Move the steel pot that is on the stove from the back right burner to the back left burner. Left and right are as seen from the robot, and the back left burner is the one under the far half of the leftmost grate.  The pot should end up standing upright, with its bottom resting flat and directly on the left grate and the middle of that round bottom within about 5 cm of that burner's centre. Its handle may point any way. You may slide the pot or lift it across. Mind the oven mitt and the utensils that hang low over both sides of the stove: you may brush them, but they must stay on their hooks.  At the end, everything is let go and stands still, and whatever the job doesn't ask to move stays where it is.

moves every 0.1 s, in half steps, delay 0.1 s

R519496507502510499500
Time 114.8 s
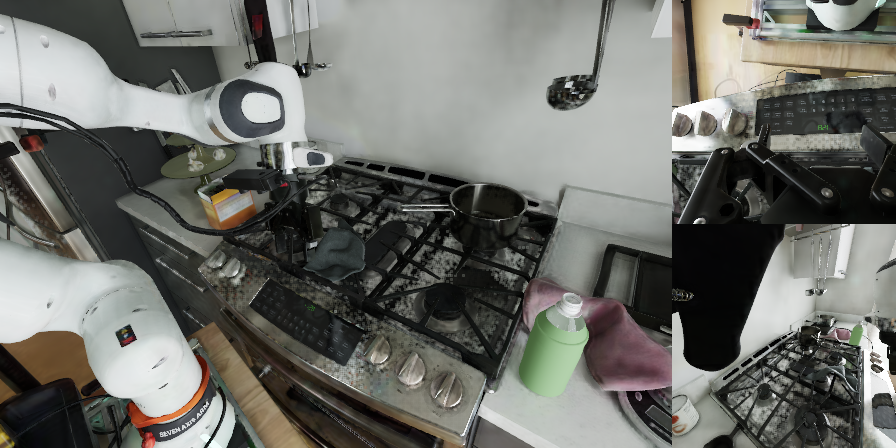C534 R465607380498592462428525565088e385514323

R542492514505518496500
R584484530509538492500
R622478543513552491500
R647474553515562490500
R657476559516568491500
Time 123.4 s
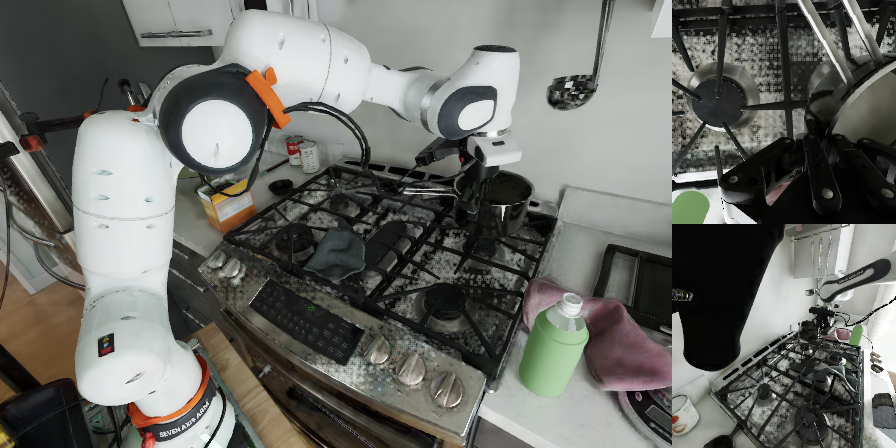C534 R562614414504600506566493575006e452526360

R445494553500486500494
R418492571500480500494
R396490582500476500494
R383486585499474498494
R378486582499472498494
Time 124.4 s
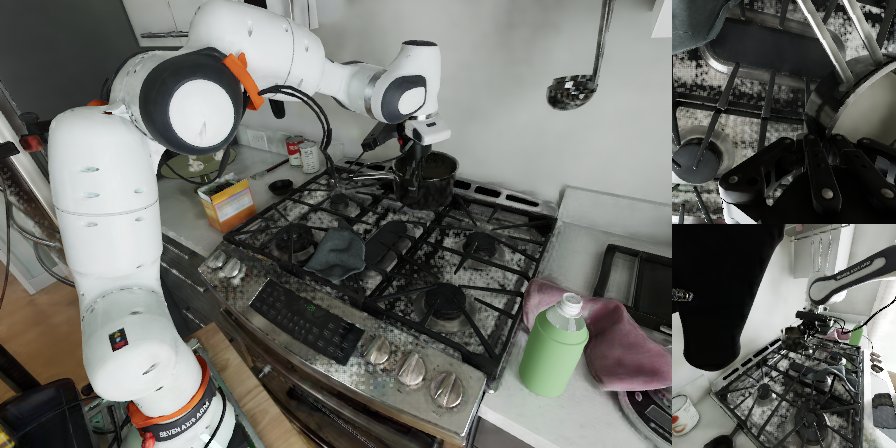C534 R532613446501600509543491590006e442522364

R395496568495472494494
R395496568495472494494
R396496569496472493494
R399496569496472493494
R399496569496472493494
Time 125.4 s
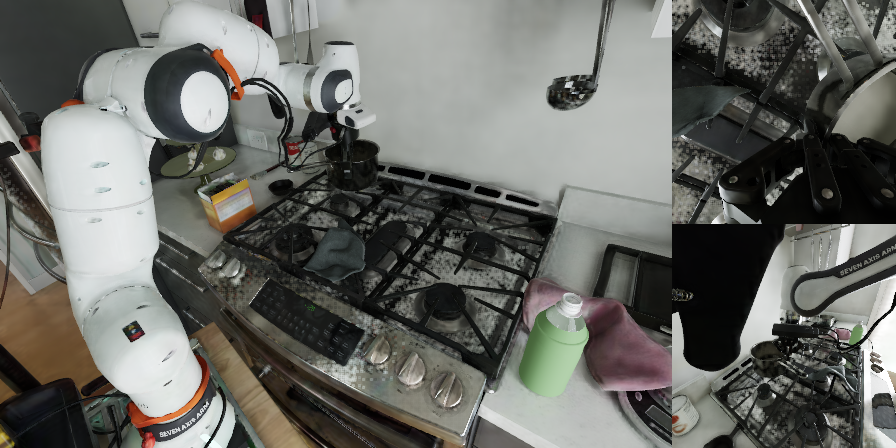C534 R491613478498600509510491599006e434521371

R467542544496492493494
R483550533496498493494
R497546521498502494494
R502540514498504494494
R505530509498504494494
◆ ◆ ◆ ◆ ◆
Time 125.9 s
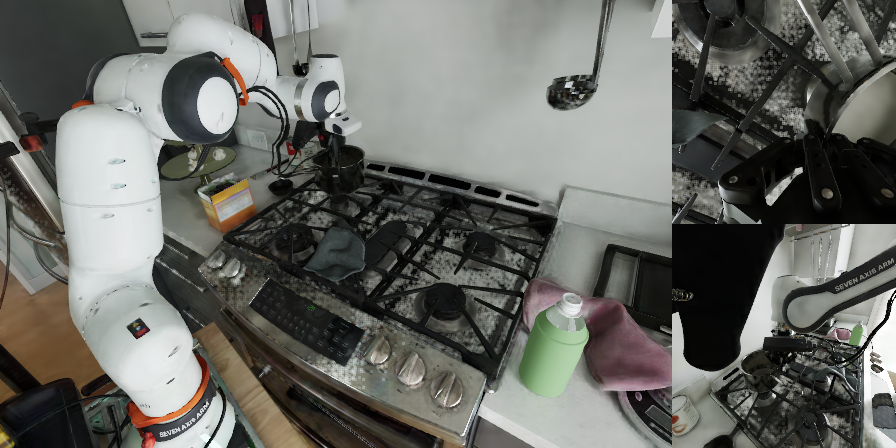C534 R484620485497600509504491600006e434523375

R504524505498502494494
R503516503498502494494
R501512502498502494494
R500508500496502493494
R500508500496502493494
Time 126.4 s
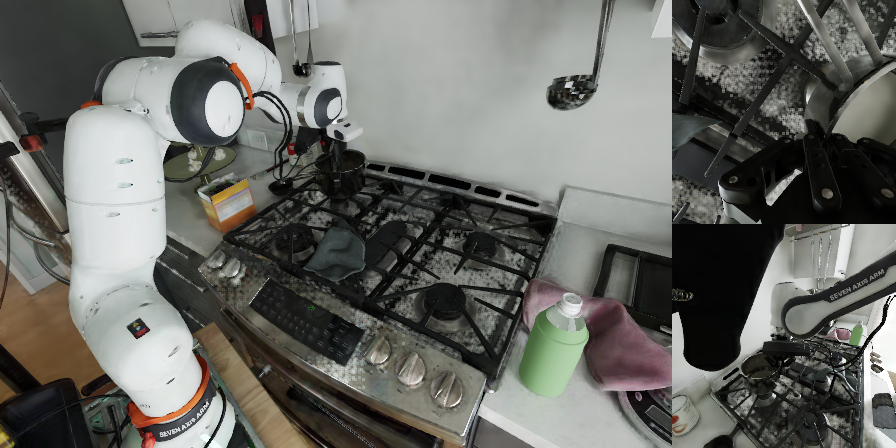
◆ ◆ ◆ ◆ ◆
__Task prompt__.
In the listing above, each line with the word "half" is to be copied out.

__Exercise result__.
Move the steel pot that is on the stove from the back right burner to the back left burner. Left and right are as seen from the robot, and the back left burner is the one under the far half of the leftmost grate.  The pot should end up standing upright, with its bottom resting flat and directly on the left grate and the middle of that round bottom within about 5 cm of that burner's centre. Its handle may point any way. You may slide the pot or lift it across. Mind the oven mitt and the utensils that hang low over both sides of the stove: you may brush them, but they must stay on their hooks.  At the end, everything is let go and stands still, and whatever the job doesn't ask to move stays where it is.
moves every 0.1 s, in half steps, delay 0.1 s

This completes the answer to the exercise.